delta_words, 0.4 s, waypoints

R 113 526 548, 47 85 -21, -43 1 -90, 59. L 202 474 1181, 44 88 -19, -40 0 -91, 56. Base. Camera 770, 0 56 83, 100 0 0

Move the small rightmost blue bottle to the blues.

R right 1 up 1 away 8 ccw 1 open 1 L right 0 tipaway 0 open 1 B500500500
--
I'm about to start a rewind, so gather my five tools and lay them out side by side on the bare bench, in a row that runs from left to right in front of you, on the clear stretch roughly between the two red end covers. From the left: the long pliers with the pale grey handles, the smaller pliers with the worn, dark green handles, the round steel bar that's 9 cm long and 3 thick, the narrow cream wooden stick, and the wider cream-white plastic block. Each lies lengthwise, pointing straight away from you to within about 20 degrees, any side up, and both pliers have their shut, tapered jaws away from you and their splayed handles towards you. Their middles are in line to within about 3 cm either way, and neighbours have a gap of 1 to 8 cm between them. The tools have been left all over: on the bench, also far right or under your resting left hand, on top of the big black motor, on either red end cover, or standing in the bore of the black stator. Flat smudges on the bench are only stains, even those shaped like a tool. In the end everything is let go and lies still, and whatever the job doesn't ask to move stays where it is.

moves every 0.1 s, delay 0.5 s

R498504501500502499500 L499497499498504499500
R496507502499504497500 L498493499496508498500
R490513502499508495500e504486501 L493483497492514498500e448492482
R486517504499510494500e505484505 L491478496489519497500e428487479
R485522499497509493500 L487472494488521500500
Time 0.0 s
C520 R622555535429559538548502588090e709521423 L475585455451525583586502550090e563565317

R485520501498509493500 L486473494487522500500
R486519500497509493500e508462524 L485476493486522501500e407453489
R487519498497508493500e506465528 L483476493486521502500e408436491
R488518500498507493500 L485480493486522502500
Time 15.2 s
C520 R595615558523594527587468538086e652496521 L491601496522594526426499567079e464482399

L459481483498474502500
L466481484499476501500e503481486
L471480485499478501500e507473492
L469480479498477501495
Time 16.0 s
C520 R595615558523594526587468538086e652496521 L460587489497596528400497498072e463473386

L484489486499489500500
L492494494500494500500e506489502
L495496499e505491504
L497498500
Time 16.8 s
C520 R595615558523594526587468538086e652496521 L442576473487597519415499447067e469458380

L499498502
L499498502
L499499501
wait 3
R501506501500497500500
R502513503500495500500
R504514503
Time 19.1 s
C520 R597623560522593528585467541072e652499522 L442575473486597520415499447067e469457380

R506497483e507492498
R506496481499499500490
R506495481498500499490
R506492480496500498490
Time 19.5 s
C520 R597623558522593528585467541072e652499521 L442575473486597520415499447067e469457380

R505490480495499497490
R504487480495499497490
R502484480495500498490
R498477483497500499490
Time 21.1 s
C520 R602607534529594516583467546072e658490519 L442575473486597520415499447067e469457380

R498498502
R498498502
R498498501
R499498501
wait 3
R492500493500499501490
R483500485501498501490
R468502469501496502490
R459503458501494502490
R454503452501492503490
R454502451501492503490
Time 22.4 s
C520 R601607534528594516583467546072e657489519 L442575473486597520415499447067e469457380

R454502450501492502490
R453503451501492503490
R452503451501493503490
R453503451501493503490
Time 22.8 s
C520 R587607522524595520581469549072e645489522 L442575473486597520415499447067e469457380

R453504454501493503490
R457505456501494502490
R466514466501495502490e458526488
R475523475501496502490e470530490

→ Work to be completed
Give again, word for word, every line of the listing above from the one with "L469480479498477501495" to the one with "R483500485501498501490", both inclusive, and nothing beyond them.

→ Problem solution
L469480479498477501495
Time 16.0 s
C520 R595615558523594526587468538086e652496521 L460587489497596528400497498072e463473386

L484489486499489500500
L492494494500494500500e506489502
L495496499e505491504
L497498500
Time 16.8 s
C520 R595615558523594526587468538086e652496521 L442576473487597519415499447067e469458380

L499498502
L499498502
L499499501
wait 3
R501506501500497500500
R502513503500495500500
R504514503
Time 19.1 s
C520 R597623560522593528585467541072e652499522 L442575473486597520415499447067e469457380

R506497483e507492498
R506496481499499500490
R506495481498500499490
R506492480496500498490
Time 19.5 s
C520 R597623558522593528585467541072e652499521 L442575473486597520415499447067e469457380

R505490480495499497490
R504487480495499497490
R502484480495500498490
R498477483497500499490
Time 21.1 s
C520 R602607534529594516583467546072e658490519 L442575473486597520415499447067e469457380

R498498502
R498498502
R498498501
R499498501
wait 3
R492500493500499501490
R483500485501498501490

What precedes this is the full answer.